针对现有技术，如何以较小的模型尺寸以及较快的分离速度实现可观的分离效果，更好地满足和平衡语音识别前端对模型尺寸、时效性以及分离效果的要求，仍然具有较大的挑战性，为此，我们提出了本发明的一种卷积增强外部注意力的多说话人时域语音分离方法。In view of the existing technology, how to achieve a considerable separation effect with a smaller model size and a faster separation speed, and better meet and balance the requirements of the speech recognition front-end for model size, timeliness, and separation effect, still has a large effect. Challenging, for this, we propose a multi-speaker temporal speech separation method for convolution-enhanced external attention of the present invention.

发明内容SUMMARY OF THE INVENTION

本发明的目的是提供一种卷积增强外部注意力的多说话人时域语音分离方法。The purpose of the present invention is to provide a multi-speaker time-domain speech separation method with convolution enhancing external attention.

为了实现上述目的，本发明采用了如下技术方案：In order to achieve the above object, the present invention adopts the following technical solutions:

一种卷积增强外部注意力的多说话人时域语音分离方法，包括以下步骤:A multi-speaker time-domain speech separation method with convolution-enhanced external attention, including the following steps:

S1.通过编码器将多说话人混合语音，进行卷积运算，转换为其潜在特征表示S1. Mix multi-speaker speech through the encoder, perform convolution operation, and convert it into its latent feature representation

记多说话人混合语音为x(t)，

其中，

表示实数域；T为语音长度；Remember the multi-speaker mixed speech as x(t),

in,

Represents the real number field; T is the speech length;

记潜在特征表示为h，

其中，C_E为编码器通道数；L为潜在特征表示；Note that the latent feature is denoted as h,

Among them, C_E is the number of encoder channels; L is the latent feature representation;

S2.通过基于卷积增强外部注意力模块的分离器学习得到语音掩码；S2. The speech mask is obtained by learning the separator based on the convolution-enhanced external attention module;

S3.语音掩码与编码器输出的潜在特征表示相乘，再通过解码器的反卷积运算重建波形得到分离后的语音。S3. The speech mask is multiplied by the latent feature representation output by the encoder, and the separated speech is obtained by reconstructing the waveform through the deconvolution operation of the decoder.

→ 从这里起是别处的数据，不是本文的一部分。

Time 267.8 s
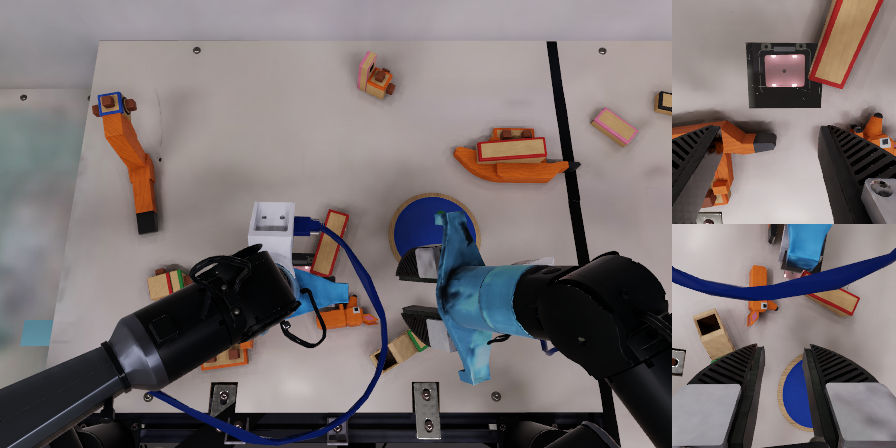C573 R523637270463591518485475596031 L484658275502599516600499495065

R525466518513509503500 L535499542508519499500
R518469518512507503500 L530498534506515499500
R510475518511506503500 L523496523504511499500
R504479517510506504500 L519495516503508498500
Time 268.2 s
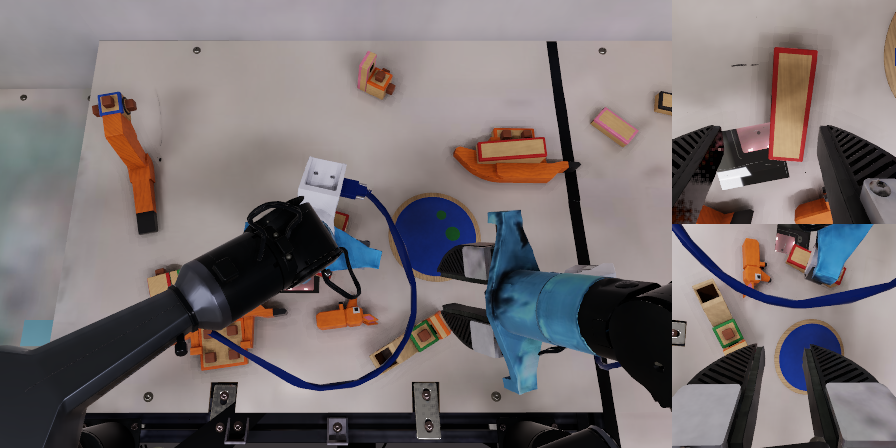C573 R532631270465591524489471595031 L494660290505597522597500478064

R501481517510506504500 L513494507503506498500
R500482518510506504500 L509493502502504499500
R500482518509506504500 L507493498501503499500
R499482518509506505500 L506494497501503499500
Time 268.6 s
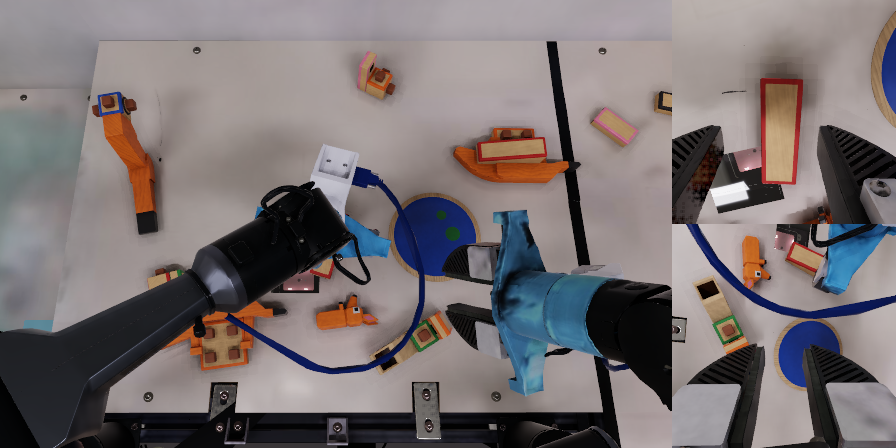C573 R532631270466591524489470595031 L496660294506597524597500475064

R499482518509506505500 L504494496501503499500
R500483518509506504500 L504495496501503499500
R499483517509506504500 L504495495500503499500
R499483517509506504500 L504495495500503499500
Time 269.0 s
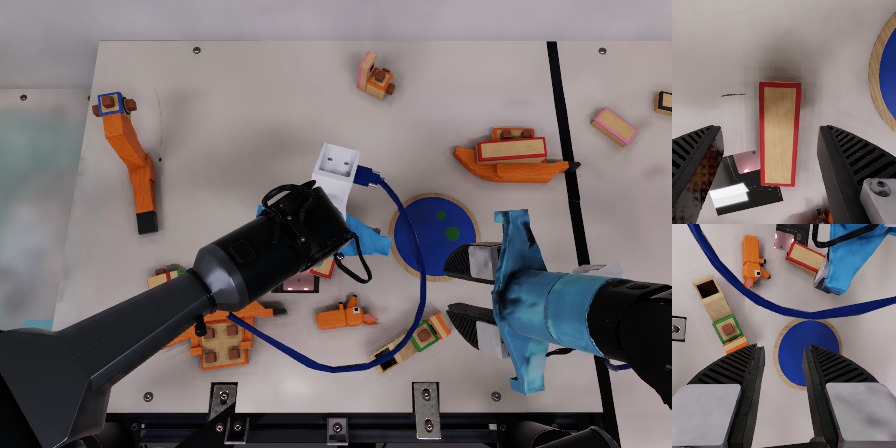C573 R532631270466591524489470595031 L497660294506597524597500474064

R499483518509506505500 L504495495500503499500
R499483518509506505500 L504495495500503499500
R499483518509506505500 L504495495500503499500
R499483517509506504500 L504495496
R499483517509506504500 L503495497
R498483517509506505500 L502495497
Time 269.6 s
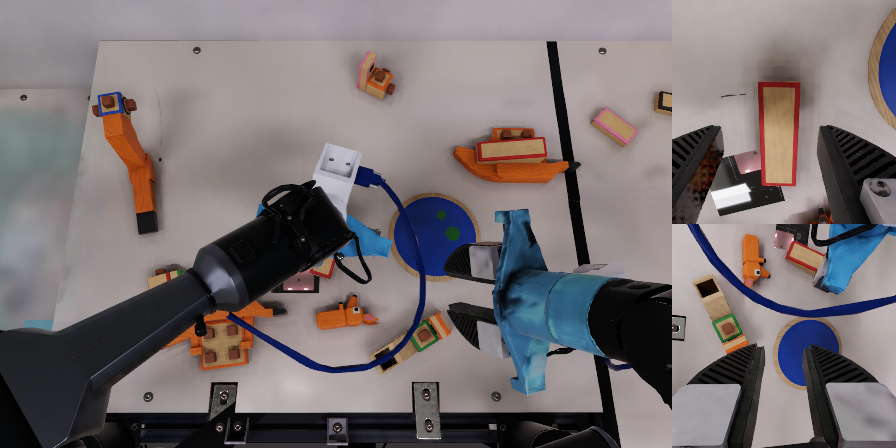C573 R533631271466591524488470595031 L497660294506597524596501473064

进一步地，S2主要包括以下步骤：Further, S2 mainly includes the following steps:

全局归一化和卷积操作：将潜在特征表示h，映射并得到一个中间表示

Global normalization and convolution operations: the latent feature representation h, map and get an intermediate representation

其中，C为通道数；Among them, C is the number of channels;

分割堆叠：将中间表示h'分割成S个有重叠的长度为K的较小块，组成一个三维向量

Split stacking: split the intermediate representation h' into S overlapping smaller blocks of length K to form a three-dimensional vector

其中，K为重叠块的长度，S为重叠块的个数；Among them, K is the length of overlapping blocks, and S is the number of overlapping blocks;

ExConformer变换：对三维向量T的块内维度K维和S维迭代地应用B个ExConformer模块组成的变换,块内处理的输出T_b将作为块间处理的输入；ExConformer transformation: iteratively applies a transformation consisting of B ExConformer modules to the intra-block dimensions K and S dimensions of the three-dimensional vector T, and the output T_b of the intra-block processing will be used as the input of the inter-block processing;

即第b-1个ECBlock的输出将作为第b个块的输入，b＝1,…,B，表示如下：That is, the output of the b-1th ECBlock will be used as the input of the bth block, b=1,...,B, which is expressed as follows:

T_b＝ECBlock_intra(U_b-1)T_b = ECBlock_intra (U_b-1 )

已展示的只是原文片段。